Sunday, May 28, 2006

Magneto's the Good Guy! (X-Men 3)

The really like Mike LaSalle's review of X3 in the San Francisco Chronicle.

Here are the best parts:

The pretensions take the form of the central metaphor that compares mutants to people of extraordinary, groundbreaking talent. That metaphor is bogus.
...
The metaphor here is the clash between special talent (the mutants) and conformity (everybody else). But it's one thing for people to react with hostility toward someone who writes an incendiary novel. It's quite another for people to react in this way toward someone who can set their heads on fire. The first reaction is intolerance. The second is simply the genuine recognition of a threat and the beginning of self-preservation. The vision at the heart of "X-Men" -- of a golden Utopia in which humans live side by side with mutants -- is absurd. It requires that mutants never get mad, ever, and that humans never even have to worry that they might.
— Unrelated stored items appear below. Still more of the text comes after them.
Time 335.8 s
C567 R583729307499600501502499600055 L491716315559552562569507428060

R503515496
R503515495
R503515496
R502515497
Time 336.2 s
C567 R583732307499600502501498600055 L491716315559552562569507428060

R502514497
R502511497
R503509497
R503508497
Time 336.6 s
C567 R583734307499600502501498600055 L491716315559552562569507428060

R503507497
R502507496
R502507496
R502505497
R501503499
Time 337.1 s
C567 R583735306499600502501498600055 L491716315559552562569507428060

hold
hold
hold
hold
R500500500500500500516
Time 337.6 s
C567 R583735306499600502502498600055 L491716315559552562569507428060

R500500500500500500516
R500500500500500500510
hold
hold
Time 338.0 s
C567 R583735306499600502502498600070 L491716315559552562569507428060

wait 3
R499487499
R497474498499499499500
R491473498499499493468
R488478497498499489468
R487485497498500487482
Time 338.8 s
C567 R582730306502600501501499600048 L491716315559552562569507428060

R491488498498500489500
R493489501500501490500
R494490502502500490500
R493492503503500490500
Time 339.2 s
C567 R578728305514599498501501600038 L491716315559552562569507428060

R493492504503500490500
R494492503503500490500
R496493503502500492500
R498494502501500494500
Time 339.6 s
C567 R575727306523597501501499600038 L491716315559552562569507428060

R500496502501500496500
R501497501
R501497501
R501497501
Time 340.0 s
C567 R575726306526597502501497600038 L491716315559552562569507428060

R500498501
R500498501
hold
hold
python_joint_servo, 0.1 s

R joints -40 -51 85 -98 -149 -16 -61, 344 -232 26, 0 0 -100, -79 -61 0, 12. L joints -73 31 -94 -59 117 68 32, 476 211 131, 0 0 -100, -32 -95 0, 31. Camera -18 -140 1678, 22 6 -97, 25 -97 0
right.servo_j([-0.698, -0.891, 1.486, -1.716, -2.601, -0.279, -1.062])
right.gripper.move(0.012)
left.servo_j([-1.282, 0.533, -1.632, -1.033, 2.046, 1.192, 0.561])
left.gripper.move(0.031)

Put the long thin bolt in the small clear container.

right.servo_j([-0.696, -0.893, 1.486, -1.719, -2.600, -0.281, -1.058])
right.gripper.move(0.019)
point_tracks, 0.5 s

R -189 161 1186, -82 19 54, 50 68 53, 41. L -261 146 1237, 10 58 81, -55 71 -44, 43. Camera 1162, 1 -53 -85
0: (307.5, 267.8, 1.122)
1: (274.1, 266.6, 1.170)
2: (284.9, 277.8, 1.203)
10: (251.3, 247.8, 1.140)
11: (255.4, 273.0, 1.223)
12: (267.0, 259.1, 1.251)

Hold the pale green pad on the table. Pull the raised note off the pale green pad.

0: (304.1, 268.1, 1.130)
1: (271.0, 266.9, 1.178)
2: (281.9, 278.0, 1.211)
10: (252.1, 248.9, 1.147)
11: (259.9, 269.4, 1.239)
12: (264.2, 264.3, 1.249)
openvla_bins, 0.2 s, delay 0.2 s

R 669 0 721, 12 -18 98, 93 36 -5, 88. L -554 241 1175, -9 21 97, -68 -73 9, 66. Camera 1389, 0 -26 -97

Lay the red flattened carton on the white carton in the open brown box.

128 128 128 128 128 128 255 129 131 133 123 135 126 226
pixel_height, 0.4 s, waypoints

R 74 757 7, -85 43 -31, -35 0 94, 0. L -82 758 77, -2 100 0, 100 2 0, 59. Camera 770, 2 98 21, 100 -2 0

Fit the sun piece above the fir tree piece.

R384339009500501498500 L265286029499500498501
But hasn't anybody ever heard of road rage?
...
The existence of the cure upends an already shaky societal balance. Some mutants want the cure, mutant activists protest the cure, and the militant mutant, Magneto (McKellen) wants to start a war over it, seeing this as the beginning of his people's destruction. Xavier, the saintly founder of the X-Men, thinks all this intolerance is unnecessary, but if you actually stand back and examine the situation (which the movie never does), it's clear that Magneto and the anti-mutant extremists are right. After all, if Xavier's moderate course is right, why, after three movies, are there less than 10 X-Men? Obviously, his dream is not where the future is heading.

LK invited me to see it Friday night to see it w/ some buds, but couldn't make it for various considerations. If I'm lucky, this will be a DVD rental. If I'm unlucky, I'll catch it at 2AM on cable in a few years.